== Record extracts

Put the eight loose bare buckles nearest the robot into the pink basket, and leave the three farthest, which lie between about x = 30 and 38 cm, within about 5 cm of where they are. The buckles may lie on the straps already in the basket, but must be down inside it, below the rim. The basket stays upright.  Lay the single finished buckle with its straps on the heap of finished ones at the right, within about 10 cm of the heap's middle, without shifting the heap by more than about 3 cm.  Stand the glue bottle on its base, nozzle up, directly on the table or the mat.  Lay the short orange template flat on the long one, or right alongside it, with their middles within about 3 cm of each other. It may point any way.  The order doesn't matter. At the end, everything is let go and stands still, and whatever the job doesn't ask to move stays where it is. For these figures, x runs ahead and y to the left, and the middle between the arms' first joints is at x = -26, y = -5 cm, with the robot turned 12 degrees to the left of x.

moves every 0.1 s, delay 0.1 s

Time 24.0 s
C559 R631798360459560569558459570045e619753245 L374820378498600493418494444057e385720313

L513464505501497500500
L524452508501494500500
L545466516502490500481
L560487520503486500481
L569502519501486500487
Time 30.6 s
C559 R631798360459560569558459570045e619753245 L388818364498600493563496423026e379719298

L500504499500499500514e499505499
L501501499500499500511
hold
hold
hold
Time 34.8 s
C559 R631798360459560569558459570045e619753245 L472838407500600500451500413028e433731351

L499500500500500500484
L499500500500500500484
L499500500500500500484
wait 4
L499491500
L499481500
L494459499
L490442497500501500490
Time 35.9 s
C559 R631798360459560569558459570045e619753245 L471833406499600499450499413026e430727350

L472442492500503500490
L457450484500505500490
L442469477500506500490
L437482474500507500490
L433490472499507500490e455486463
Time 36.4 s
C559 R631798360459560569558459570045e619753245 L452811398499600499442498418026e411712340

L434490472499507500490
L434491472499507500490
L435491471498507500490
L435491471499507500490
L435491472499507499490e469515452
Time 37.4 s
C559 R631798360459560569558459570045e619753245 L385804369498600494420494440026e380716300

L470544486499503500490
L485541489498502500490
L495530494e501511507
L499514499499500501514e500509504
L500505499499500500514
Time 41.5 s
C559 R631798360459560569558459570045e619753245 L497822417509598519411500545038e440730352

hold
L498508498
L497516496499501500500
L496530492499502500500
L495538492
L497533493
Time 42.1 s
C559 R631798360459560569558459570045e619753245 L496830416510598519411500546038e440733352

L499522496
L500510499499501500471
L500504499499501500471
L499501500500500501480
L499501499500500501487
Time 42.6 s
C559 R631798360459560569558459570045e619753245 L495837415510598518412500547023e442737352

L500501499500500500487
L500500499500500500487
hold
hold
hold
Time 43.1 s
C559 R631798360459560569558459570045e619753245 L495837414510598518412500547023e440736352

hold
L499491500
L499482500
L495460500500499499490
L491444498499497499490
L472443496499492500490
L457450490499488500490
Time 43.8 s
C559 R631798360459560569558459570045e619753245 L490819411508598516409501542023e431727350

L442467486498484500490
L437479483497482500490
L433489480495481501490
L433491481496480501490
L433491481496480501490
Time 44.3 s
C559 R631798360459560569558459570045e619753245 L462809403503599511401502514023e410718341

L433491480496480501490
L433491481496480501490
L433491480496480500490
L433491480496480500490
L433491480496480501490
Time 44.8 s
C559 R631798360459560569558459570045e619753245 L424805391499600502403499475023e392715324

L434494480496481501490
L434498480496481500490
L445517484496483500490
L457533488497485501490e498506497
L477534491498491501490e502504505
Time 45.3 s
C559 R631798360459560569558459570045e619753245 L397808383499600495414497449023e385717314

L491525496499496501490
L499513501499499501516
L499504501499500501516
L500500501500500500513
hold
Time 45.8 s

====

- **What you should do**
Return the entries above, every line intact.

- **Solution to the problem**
Put the eight loose bare buckles nearest the robot into the pink basket, and leave the three farthest, which lie between about x = 30 and 38 cm, within about 5 cm of where they are. The buckles may lie on the straps already in the basket, but must be down inside it, below the rim. The basket stays upright.  Lay the single finished buckle with its straps on the heap of finished ones at the right, within about 10 cm of the heap's middle, without shifting the heap by more than about 3 cm.  Stand the glue bottle on its base, nozzle up, directly on the table or the mat.  Lay the short orange template flat on the long one, or right alongside it, with their middles within about 3 cm of each other. It may point any way.  The order doesn't matter. At the end, everything is let go and stands still, and whatever the job doesn't ask to move stays where it is. For these figures, x runs ahead and y to the left, and the middle between the arms' first joints is at x = -26, y = -5 cm, with the robot turned 12 degrees to the left of x.

moves every 0.1 s, delay 0.1 s

Time 24.0 s
C559 R631798360459560569558459570045e619753245 L374820378498600493418494444057e385720313

L513464505501497500500
L524452508501494500500
L545466516502490500481
L560487520503486500481
L569502519501486500487
Time 30.6 s
C559 R631798360459560569558459570045e619753245 L388818364498600493563496423026e379719298

L500504499500499500514e499505499
L501501499500499500511
hold
hold
hold
Time 34.8 s
C559 R631798360459560569558459570045e619753245 L472838407500600500451500413028e433731351

L499500500500500500484
L499500500500500500484
L499500500500500500484
wait 4
L499491500
L499481500
L494459499
L490442497500501500490
Time 35.9 s
C559 R631798360459560569558459570045e619753245 L471833406499600499450499413026e430727350

L472442492500503500490
L457450484500505500490
L442469477500506500490
L437482474500507500490
L433490472499507500490e455486463
Time 36.4 s
C559 R631798360459560569558459570045e619753245 L452811398499600499442498418026e411712340

L434490472499507500490
L434491472499507500490
L435491471498507500490
L435491471499507500490
L435491472499507499490e469515452
Time 37.4 s
C559 R631798360459560569558459570045e619753245 L385804369498600494420494440026e380716300

L470544486499503500490
L485541489498502500490
L495530494e501511507
L499514499499500501514e500509504
L500505499499500500514
Time 41.5 s
C559 R631798360459560569558459570045e619753245 L497822417509598519411500545038e440730352

hold
L498508498
L497516496499501500500
L496530492499502500500
L495538492
L497533493
Time 42.1 s
C559 R631798360459560569558459570045e619753245 L496830416510598519411500546038e440733352

L499522496
L500510499499501500471
L500504499499501500471
L499501500500500501480
L499501499500500501487
Time 42.6 s
C559 R631798360459560569558459570045e619753245 L495837415510598518412500547023e442737352

L500501499500500500487
L500500499500500500487
hold
hold
hold
Time 43.1 s
C559 R631798360459560569558459570045e619753245 L495837414510598518412500547023e440736352

hold
L499491500
L499482500
L495460500500499499490
L491444498499497499490
L472443496499492500490
L457450490499488500490
Time 43.8 s
C559 R631798360459560569558459570045e619753245 L490819411508598516409501542023e431727350

L442467486498484500490
L437479483497482500490
L433489480495481501490
L433491481496480501490
L433491481496480501490
Time 44.3 s
C559 R631798360459560569558459570045e619753245 L462809403503599511401502514023e410718341

L433491480496480501490
L433491481496480501490
L433491480496480500490
L433491480496480500490
L433491480496480501490
Time 44.8 s
C559 R631798360459560569558459570045e619753245 L424805391499600502403499475023e392715324

L434494480496481501490
L434498480496481500490
L445517484496483500490
L457533488497485501490e498506497
L477534491498491501490e502504505
Time 45.3 s
C559 R631798360459560569558459570045e619753245 L397808383499600495414497449023e385717314

L491525496499496501490
L499513501499499501516
L499504501499500501516
L500500501500500500513
hold
Time 45.8 s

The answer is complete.